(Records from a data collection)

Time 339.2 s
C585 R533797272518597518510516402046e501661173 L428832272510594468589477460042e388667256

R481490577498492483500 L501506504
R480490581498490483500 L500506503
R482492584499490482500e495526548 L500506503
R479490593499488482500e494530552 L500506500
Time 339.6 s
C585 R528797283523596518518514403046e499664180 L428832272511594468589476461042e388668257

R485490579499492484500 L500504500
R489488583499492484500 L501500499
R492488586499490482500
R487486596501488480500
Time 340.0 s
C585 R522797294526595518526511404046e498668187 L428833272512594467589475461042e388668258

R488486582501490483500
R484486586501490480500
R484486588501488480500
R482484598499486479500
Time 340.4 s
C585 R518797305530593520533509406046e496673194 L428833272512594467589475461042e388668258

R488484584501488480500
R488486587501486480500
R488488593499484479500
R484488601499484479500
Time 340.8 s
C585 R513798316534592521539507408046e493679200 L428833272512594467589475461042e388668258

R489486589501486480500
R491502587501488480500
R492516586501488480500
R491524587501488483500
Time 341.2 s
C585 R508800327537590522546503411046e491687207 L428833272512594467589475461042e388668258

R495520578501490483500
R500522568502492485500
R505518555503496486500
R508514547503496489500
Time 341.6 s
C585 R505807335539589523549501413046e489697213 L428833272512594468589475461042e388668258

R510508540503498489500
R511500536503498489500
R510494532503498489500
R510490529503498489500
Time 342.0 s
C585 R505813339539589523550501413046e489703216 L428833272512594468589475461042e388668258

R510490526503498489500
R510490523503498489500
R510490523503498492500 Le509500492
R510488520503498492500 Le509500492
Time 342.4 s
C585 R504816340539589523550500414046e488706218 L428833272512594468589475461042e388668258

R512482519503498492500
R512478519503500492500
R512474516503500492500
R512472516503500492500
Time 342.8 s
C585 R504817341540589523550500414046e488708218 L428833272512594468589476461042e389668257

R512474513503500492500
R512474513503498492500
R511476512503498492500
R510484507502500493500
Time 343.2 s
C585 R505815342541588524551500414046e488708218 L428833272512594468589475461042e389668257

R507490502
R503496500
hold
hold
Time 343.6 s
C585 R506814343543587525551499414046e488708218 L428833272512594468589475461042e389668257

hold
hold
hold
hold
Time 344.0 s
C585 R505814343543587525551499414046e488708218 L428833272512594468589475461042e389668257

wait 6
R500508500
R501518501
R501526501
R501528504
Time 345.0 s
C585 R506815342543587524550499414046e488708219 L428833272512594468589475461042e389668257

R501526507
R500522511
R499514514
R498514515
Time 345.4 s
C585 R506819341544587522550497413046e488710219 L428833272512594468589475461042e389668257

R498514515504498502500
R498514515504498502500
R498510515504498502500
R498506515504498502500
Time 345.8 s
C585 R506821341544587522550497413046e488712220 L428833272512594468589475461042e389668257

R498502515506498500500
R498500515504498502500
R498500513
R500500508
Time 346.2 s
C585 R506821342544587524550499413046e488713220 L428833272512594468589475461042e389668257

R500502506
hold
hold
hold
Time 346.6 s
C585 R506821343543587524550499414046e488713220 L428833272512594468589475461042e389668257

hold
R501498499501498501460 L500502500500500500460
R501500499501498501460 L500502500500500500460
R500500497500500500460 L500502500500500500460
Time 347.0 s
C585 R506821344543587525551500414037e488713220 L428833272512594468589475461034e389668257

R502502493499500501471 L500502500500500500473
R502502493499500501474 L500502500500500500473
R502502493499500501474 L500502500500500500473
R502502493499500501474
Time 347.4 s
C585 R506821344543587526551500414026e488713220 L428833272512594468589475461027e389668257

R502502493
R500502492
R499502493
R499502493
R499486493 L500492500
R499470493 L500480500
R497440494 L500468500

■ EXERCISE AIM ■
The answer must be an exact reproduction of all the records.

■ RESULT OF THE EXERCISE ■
Time 339.2 s
C585 R533797272518597518510516402046e501661173 L428832272510594468589477460042e388667256

R481490577498492483500 L501506504
R480490581498490483500 L500506503
R482492584499490482500e495526548 L500506503
R479490593499488482500e494530552 L500506500
Time 339.6 s
C585 R528797283523596518518514403046e499664180 L428832272511594468589476461042e388668257

R485490579499492484500 L500504500
R489488583499492484500 L501500499
R492488586499490482500
R487486596501488480500
Time 340.0 s
C585 R522797294526595518526511404046e498668187 L428833272512594467589475461042e388668258

R488486582501490483500
R484486586501490480500
R484486588501488480500
R482484598499486479500
Time 340.4 s
C585 R518797305530593520533509406046e496673194 L428833272512594467589475461042e388668258

R488484584501488480500
R488486587501486480500
R488488593499484479500
R484488601499484479500
Time 340.8 s
C585 R513798316534592521539507408046e493679200 L428833272512594467589475461042e388668258

R489486589501486480500
R491502587501488480500
R492516586501488480500
R491524587501488483500
Time 341.2 s
C585 R508800327537590522546503411046e491687207 L428833272512594467589475461042e388668258

R495520578501490483500
R500522568502492485500
R505518555503496486500
R508514547503496489500
Time 341.6 s
C585 R505807335539589523549501413046e489697213 L428833272512594468589475461042e388668258

R510508540503498489500
R511500536503498489500
R510494532503498489500
R510490529503498489500
Time 342.0 s
C585 R505813339539589523550501413046e489703216 L428833272512594468589475461042e388668258

R510490526503498489500
R510490523503498489500
R510490523503498492500 Le509500492
R510488520503498492500 Le509500492
Time 342.4 s
C585 R504816340539589523550500414046e488706218 L428833272512594468589475461042e388668258

R512482519503498492500
R512478519503500492500
R512474516503500492500
R512472516503500492500
Time 342.8 s
C585 R504817341540589523550500414046e488708218 L428833272512594468589476461042e389668257

R512474513503500492500
R512474513503498492500
R511476512503498492500
R510484507502500493500
Time 343.2 s
C585 R505815342541588524551500414046e488708218 L428833272512594468589475461042e389668257

R507490502
R503496500
hold
hold
Time 343.6 s
C585 R506814343543587525551499414046e488708218 L428833272512594468589475461042e389668257

hold
hold
hold
hold
Time 344.0 s
C585 R505814343543587525551499414046e488708218 L428833272512594468589475461042e389668257

wait 6
R500508500
R501518501
R501526501
R501528504
Time 345.0 s
C585 R506815342543587524550499414046e488708219 L428833272512594468589475461042e389668257

R501526507
R500522511
R499514514
R498514515
Time 345.4 s
C585 R506819341544587522550497413046e488710219 L428833272512594468589475461042e389668257

R498514515504498502500
R498514515504498502500
R498510515504498502500
R498506515504498502500
Time 345.8 s
C585 R506821341544587522550497413046e488712220 L428833272512594468589475461042e389668257

R498502515506498500500
R498500515504498502500
R498500513
R500500508
Time 346.2 s
C585 R506821342544587524550499413046e488713220 L428833272512594468589475461042e389668257

R500502506
hold
hold
hold
Time 346.6 s
C585 R506821343543587524550499414046e488713220 L428833272512594468589475461042e389668257

hold
R501498499501498501460 L500502500500500500460
R501500499501498501460 L500502500500500500460
R500500497500500500460 L500502500500500500460
Time 347.0 s
C585 R506821344543587525551500414037e488713220 L428833272512594468589475461034e389668257

R502502493499500501471 L500502500500500500473
R502502493499500501474 L500502500500500500473
R502502493499500501474 L500502500500500500473
R502502493499500501474
Time 347.4 s
C585 R506821344543587526551500414026e488713220 L428833272512594468589475461027e389668257

R502502493
R500502492
R499502493
R499502493
R499486493 L500492500
R499470493 L500480500
R497440494 L500468500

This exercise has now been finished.